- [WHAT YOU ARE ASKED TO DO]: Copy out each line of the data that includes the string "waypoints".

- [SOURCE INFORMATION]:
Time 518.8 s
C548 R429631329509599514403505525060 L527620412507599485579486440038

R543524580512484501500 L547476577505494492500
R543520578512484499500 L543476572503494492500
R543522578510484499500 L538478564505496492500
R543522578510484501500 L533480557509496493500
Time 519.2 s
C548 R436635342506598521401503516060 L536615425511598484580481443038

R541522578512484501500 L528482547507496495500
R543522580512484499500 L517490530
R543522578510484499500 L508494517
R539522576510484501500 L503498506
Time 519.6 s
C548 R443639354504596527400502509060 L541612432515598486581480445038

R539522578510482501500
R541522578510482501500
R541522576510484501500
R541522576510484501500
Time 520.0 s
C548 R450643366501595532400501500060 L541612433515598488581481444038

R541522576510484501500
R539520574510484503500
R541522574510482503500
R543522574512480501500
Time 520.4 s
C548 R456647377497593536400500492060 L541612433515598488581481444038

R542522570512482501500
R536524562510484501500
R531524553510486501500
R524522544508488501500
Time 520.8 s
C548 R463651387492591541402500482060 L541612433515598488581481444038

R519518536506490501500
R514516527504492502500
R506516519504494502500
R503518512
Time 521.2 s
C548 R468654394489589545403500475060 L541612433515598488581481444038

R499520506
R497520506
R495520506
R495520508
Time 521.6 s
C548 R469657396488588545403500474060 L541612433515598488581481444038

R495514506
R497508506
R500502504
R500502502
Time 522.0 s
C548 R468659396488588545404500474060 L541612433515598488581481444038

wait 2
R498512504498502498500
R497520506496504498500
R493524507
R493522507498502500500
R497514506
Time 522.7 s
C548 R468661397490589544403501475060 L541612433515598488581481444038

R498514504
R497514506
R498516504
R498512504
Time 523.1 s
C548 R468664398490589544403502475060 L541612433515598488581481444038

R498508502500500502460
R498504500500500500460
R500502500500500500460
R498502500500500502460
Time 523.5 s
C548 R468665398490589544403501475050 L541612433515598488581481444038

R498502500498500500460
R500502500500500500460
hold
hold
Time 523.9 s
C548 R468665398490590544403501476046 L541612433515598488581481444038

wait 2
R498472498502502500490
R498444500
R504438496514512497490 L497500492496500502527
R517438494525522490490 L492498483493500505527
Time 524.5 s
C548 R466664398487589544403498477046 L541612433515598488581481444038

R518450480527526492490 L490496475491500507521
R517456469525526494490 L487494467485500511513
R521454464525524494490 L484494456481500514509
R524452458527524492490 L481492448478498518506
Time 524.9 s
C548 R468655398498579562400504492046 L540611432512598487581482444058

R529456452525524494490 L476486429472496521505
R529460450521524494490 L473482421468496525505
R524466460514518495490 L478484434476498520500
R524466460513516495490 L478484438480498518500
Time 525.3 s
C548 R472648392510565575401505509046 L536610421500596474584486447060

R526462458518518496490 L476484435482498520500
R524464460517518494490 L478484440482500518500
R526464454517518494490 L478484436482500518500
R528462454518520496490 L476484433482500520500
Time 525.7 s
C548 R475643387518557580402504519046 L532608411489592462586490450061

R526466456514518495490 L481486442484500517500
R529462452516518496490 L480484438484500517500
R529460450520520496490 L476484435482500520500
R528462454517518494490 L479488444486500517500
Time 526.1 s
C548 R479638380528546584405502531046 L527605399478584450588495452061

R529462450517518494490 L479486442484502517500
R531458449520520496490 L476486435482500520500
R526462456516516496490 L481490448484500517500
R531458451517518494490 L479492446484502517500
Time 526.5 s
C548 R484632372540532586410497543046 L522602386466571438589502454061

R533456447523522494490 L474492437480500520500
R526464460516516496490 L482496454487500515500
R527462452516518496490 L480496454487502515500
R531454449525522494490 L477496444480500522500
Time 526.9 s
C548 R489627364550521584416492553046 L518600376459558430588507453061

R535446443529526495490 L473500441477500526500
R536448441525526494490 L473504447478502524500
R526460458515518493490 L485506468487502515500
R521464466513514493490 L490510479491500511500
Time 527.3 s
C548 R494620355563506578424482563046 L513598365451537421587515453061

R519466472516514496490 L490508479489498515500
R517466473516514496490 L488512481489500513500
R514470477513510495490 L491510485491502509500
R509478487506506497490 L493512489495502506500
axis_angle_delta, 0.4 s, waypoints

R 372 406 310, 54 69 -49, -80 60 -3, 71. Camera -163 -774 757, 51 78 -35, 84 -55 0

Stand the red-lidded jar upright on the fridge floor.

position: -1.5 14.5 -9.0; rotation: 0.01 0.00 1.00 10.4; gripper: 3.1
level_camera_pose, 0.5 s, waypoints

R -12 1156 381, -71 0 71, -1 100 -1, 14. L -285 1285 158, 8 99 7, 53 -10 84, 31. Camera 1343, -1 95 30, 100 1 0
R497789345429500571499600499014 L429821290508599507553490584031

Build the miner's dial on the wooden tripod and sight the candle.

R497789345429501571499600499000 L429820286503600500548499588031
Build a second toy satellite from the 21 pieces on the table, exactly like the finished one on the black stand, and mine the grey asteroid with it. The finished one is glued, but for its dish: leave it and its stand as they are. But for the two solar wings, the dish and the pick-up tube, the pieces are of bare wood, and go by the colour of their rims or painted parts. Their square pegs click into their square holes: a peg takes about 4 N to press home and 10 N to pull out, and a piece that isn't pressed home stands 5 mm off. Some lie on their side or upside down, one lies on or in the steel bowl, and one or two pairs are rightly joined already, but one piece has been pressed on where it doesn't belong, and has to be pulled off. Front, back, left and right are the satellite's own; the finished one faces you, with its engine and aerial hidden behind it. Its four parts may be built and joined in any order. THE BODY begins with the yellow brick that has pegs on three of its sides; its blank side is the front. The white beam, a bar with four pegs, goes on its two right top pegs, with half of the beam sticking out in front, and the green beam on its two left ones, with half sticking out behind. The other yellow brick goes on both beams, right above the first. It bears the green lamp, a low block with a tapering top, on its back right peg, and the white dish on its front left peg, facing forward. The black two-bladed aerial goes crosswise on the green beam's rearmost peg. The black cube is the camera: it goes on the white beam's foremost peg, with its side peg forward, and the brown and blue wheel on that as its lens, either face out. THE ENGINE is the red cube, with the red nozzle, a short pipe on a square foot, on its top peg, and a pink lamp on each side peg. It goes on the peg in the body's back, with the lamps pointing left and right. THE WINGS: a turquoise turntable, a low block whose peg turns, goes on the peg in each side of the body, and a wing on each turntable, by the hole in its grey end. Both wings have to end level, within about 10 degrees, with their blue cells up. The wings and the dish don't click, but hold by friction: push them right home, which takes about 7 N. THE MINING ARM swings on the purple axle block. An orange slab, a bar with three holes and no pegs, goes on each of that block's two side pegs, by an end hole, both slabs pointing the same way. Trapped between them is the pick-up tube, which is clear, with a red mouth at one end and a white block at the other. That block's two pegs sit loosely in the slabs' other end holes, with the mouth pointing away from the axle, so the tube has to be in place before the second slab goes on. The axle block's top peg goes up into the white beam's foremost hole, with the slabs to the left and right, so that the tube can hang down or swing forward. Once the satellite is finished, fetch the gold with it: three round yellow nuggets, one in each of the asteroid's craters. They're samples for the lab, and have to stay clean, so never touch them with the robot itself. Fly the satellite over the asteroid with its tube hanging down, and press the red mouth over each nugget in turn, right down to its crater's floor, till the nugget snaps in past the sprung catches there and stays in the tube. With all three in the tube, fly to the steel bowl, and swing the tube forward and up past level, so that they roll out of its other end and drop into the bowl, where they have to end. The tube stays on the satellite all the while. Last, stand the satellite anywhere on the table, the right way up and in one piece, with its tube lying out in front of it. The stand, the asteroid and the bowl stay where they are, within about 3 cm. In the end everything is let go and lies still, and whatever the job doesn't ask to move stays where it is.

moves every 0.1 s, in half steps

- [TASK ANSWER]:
axis_angle_delta, 0.4 s, waypoints
level_camera_pose, 0.5 s, waypoints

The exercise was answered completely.